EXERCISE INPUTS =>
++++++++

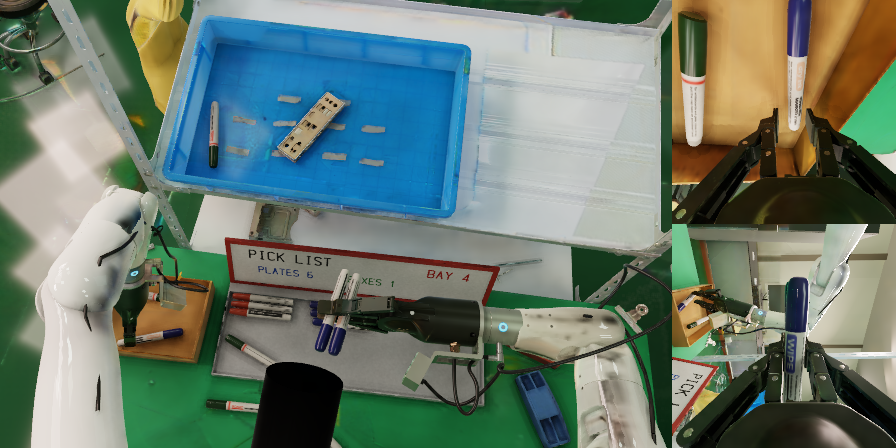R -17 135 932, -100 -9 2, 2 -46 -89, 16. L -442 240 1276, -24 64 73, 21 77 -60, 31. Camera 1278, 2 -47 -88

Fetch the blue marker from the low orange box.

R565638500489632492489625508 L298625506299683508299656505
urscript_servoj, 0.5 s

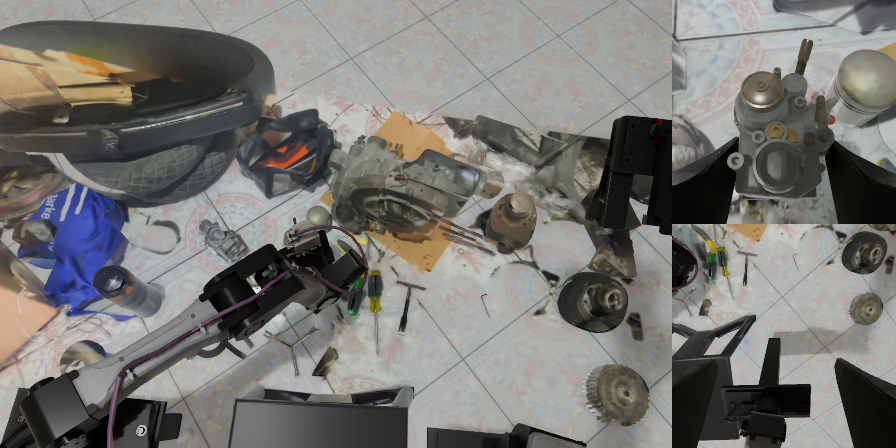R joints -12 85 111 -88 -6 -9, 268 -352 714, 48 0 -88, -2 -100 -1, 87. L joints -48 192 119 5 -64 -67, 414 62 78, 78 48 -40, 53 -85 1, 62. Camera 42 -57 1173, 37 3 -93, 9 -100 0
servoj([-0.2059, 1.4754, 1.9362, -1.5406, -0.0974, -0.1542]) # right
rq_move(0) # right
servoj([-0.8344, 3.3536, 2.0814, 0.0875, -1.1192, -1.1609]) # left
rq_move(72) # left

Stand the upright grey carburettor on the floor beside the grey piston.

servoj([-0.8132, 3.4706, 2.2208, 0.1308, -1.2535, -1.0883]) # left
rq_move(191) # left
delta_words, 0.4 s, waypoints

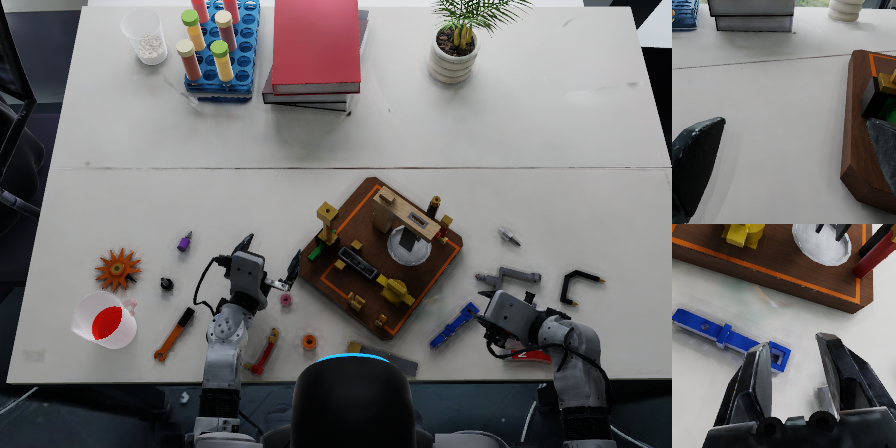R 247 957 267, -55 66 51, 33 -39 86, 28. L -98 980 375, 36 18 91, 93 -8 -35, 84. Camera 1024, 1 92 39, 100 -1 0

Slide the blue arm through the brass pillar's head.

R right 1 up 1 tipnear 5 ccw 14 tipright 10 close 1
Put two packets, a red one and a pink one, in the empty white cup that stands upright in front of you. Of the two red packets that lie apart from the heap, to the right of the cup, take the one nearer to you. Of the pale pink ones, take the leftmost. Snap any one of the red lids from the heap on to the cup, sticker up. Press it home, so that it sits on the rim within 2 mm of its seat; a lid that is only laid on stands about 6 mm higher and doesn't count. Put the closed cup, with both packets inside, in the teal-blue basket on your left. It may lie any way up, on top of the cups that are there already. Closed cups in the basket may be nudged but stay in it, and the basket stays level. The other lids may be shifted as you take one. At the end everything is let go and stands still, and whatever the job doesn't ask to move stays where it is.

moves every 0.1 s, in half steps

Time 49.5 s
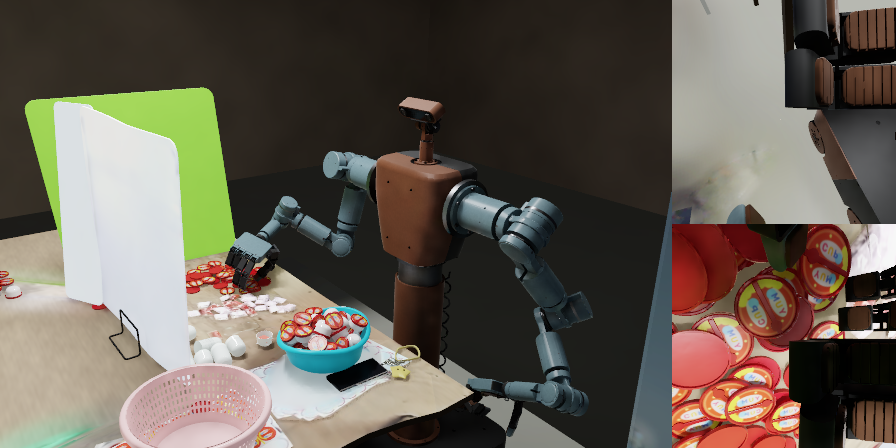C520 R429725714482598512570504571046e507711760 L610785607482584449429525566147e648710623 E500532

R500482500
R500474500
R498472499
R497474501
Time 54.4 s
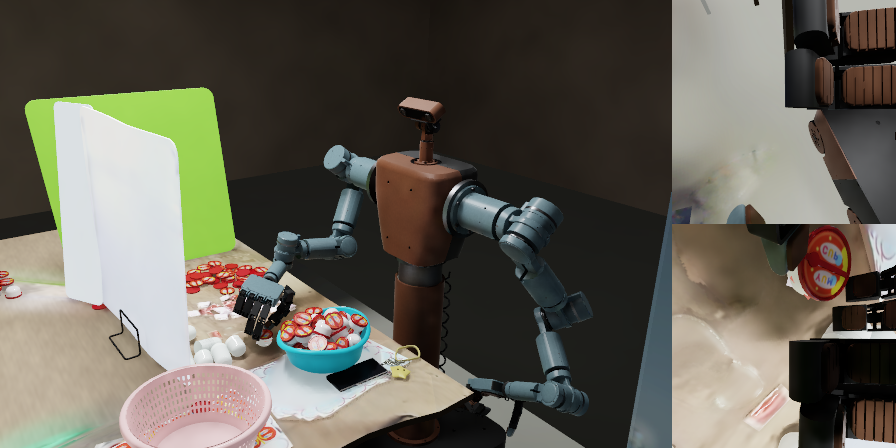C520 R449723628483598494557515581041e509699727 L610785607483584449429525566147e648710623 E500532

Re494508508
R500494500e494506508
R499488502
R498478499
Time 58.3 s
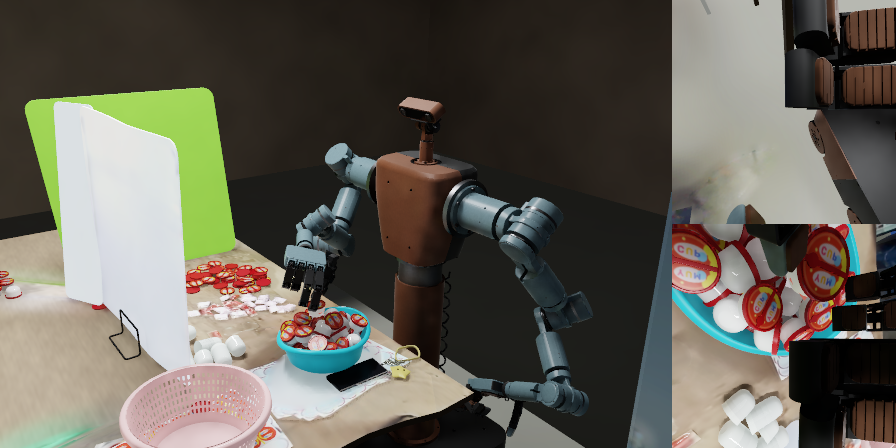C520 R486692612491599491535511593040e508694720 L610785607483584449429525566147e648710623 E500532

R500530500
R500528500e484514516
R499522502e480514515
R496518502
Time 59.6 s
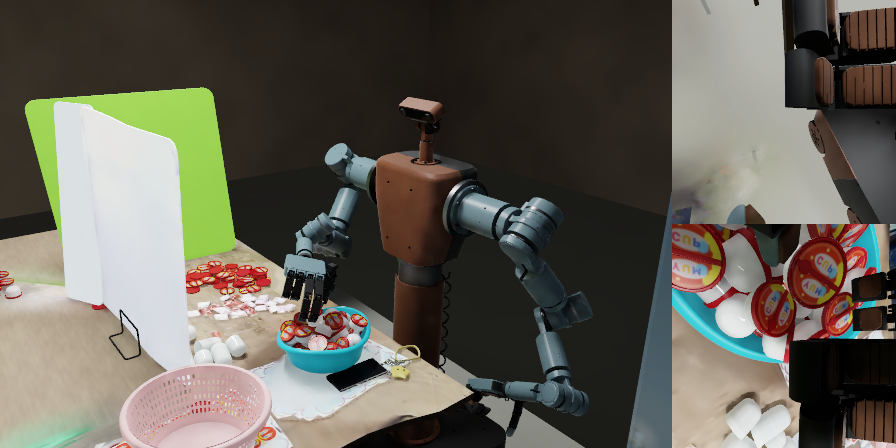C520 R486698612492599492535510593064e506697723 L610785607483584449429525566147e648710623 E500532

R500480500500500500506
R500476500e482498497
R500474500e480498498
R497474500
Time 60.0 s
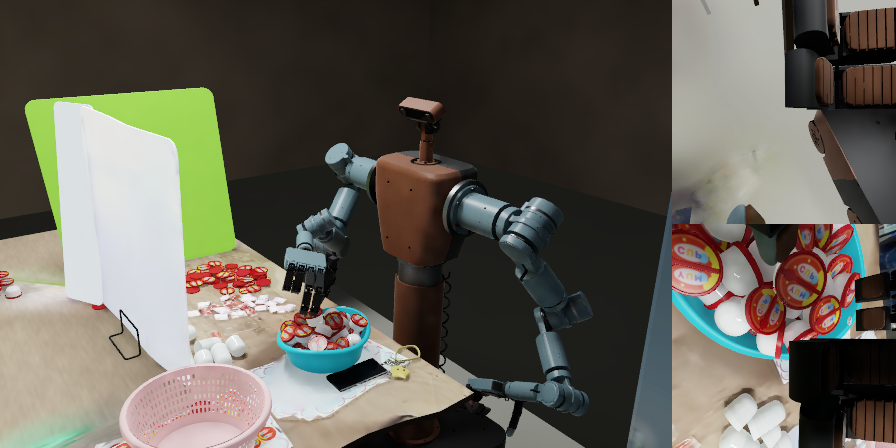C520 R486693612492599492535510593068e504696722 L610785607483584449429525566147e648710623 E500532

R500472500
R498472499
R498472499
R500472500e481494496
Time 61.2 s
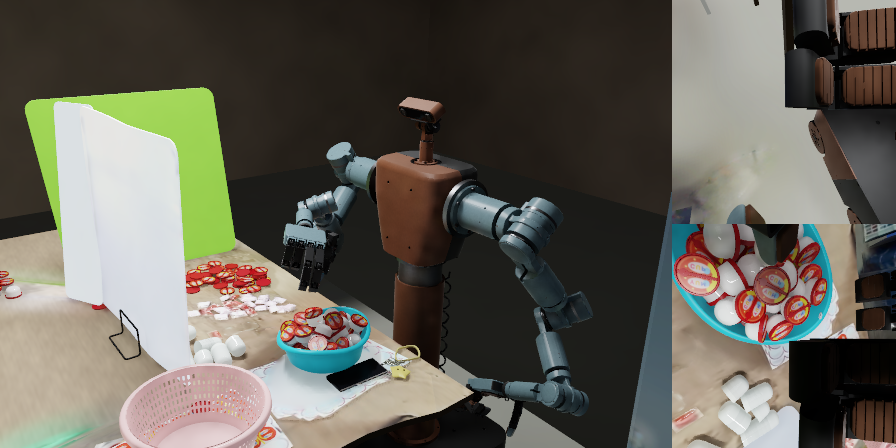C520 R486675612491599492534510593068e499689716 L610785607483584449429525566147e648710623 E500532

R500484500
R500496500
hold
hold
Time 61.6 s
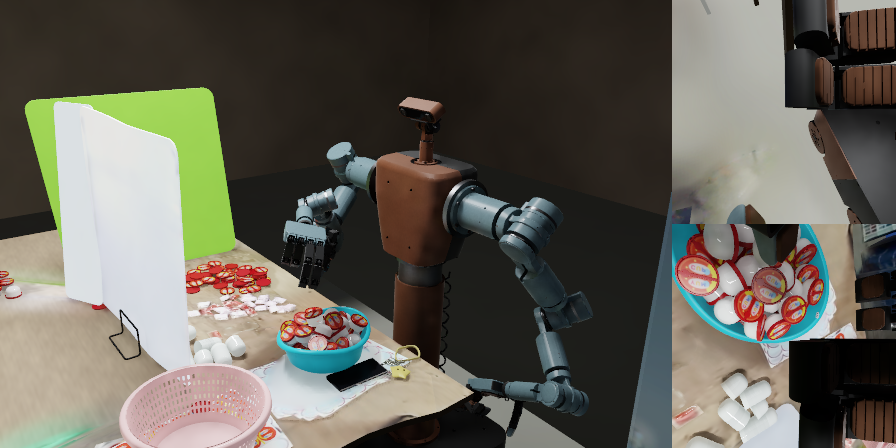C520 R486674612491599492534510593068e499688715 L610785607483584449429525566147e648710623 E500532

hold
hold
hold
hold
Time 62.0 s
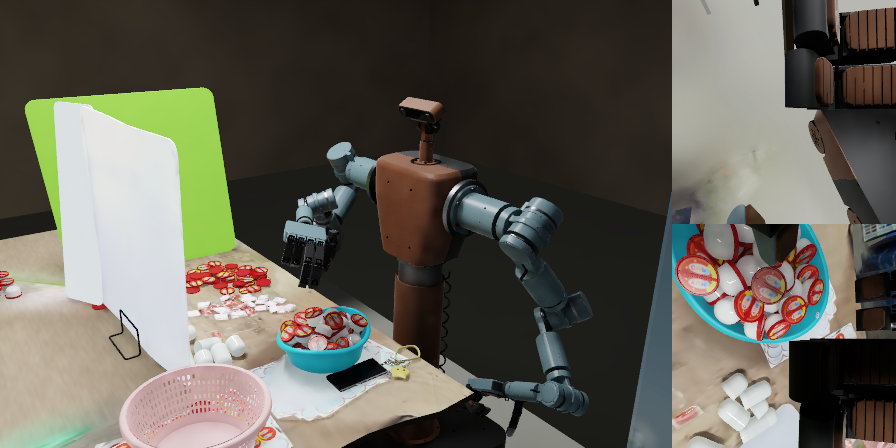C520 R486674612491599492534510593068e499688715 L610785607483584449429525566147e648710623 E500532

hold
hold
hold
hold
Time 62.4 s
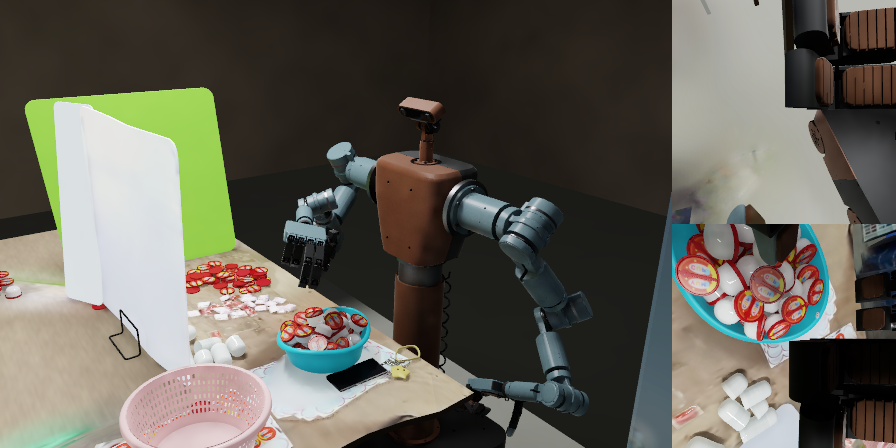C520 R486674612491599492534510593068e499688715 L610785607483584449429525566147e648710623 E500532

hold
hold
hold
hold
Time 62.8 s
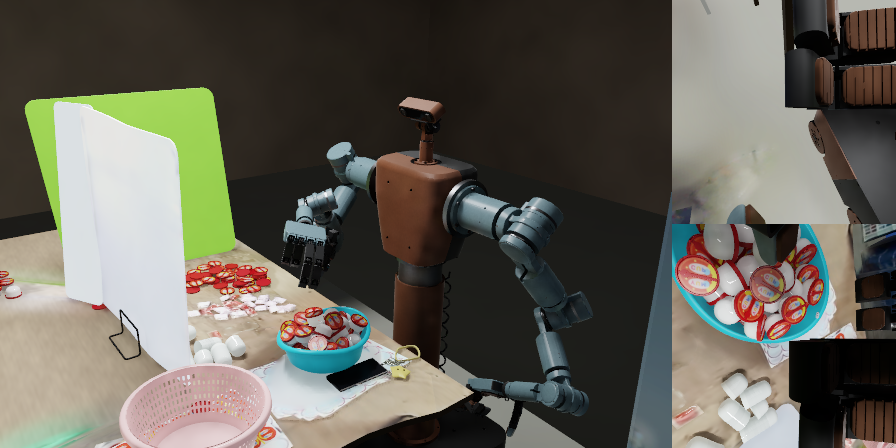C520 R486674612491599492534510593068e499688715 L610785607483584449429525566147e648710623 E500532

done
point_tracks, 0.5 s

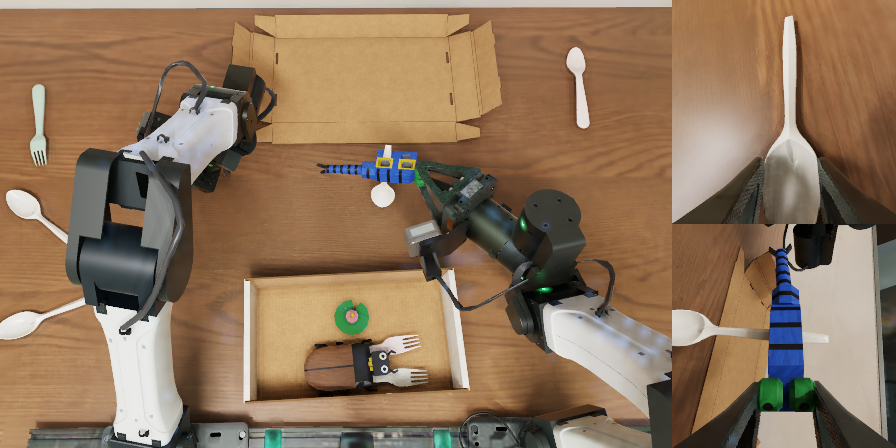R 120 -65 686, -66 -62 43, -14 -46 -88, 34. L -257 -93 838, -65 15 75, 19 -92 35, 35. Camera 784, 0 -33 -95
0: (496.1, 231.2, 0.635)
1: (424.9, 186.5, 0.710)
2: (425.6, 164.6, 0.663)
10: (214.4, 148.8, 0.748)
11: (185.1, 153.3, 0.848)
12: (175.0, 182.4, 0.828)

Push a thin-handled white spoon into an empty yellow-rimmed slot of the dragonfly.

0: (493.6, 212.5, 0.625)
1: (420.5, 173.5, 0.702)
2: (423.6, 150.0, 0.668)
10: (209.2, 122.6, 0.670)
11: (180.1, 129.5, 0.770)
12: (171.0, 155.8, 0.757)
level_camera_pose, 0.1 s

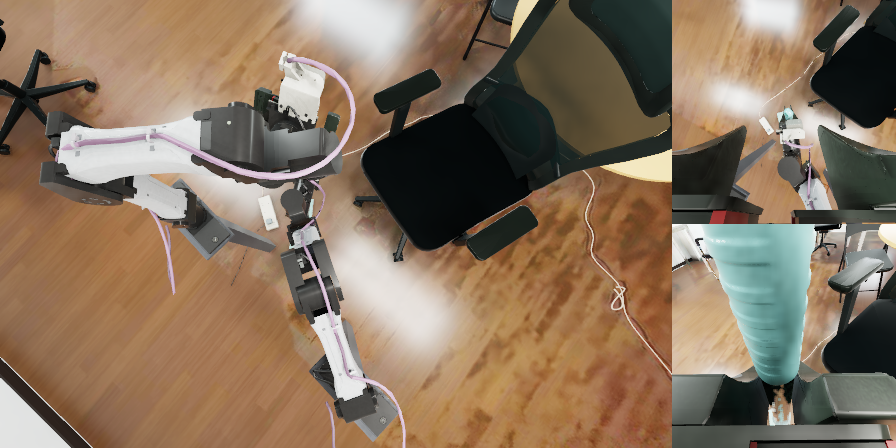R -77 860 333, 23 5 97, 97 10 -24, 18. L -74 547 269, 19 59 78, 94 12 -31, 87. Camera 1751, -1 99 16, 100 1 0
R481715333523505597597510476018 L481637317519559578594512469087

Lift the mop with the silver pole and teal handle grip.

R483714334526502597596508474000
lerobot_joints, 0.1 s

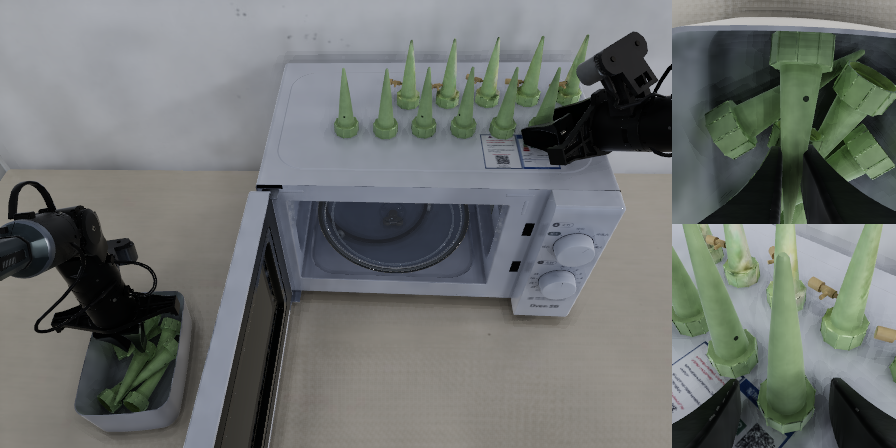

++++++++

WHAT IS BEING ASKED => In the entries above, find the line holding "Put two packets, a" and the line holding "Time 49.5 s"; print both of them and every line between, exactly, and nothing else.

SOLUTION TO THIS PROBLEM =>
Put two packets, a red one and a pink one, in the empty white cup that stands upright in front of you. Of the two red packets that lie apart from the heap, to the right of the cup, take the one nearer to you. Of the pale pink ones, take the leftmost. Snap any one of the red lids from the heap on to the cup, sticker up. Press it home, so that it sits on the rim within 2 mm of its seat; a lid that is only laid on stands about 6 mm higher and doesn't count. Put the closed cup, with both packets inside, in the teal-blue basket on your left. It may lie any way up, on top of the cups that are there already. Closed cups in the basket may be nudged but stay in it, and the basket stays level. The other lids may be shifted as you take one. At the end everything is let go and stands still, and whatever the job doesn't ask to move stays where it is.

moves every 0.1 s, in half steps

Time 49.5 s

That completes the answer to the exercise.